Journal of the Korean Society of Food Science and Nutrition
/
v.30
no.4
/
pp.747-759
/
2001
The sanitary status of 264 restaurants was investigated to develop a program of sanitary education at restaurants for improving sanitary levels of restaurant and consumers’ food safety. This investigation was performed through direct interviews on general items and sanitations for employees, facilities, equipments and food treatment. The restaurants are grouped into four different types according to the food served: Korean style food, Japanese style raw fish, roasted ribs, and western style food. It is found that sanitary education for employees are conducted at 66.5% of the total restaurants. The highest percentages are obtained by Korean style food restaurants (83.1%) and the lowest by western style food restaurants (55.6%).Washing facilities for employees are equipped at only 66.8% of the total restaurants. In the personal sanitation, 96.6% of the employees wash their hand after touching a dirty stuff, 77.5% after touching money and 57.1% after using telephone.
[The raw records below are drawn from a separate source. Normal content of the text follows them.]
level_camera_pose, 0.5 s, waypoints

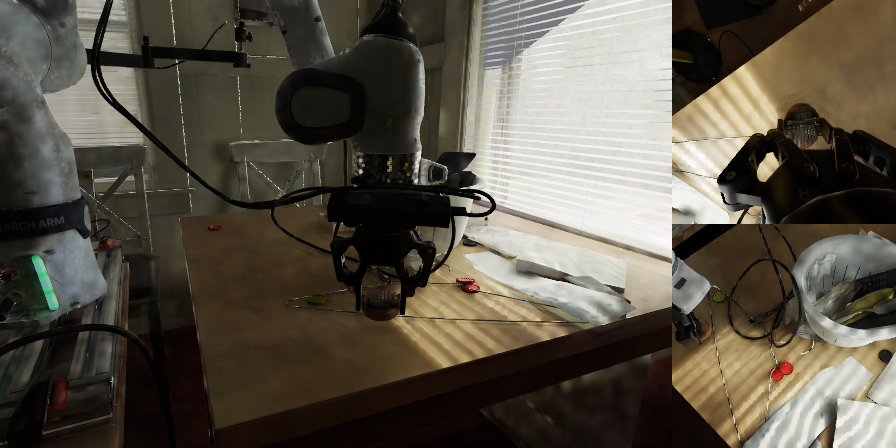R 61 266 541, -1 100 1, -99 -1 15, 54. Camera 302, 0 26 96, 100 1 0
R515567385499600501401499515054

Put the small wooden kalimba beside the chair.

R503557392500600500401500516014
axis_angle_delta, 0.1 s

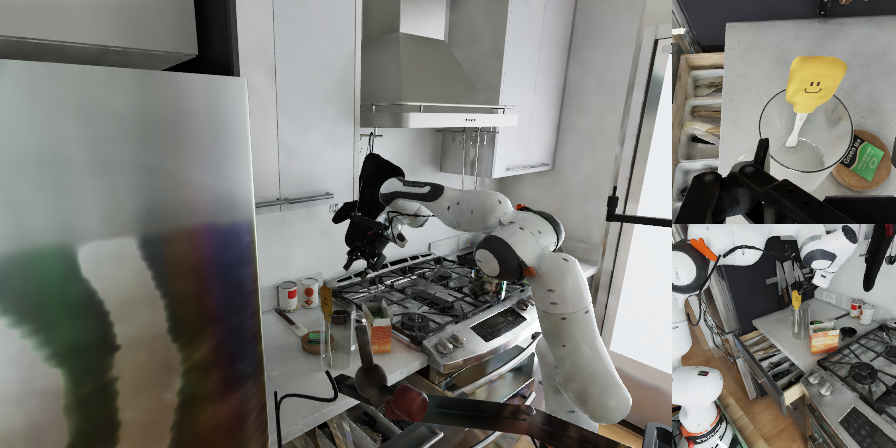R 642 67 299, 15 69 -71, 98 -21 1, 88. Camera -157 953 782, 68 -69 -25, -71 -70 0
It is also revealed that during food preparation shoes, overgarments, and caps are worn by 58.5%, 55.5%, and 20.6% of the employees, respectively. 73.5% of the restaurants are equipped with dish storages facilities while only 59.2% of restaurants have sterilizers for dishes. Also, chopping boards are sterilized more than once a week by 74.8% of them and knives everyday by 71.6%, 15.4% of restaurants sterilize their knives only once a week. 56.8% of restaurants check temperatures of the refrigerators and 26.2% of restaurants do not even sterilize the refrigerators. 31.8% of restaurants sterilize the kitchens with sodium hopochlorite after cooking. 93.3% of the restaurants store the raw food and the cooked foods separately. 49.8% of the restaurants refroze thawed food and 19.4% of the restaurants reuse leftovers. The frozen foods are thawed at room temperature by 49.4% of the total restaurants and 66.7% of the roasted rib restaurants.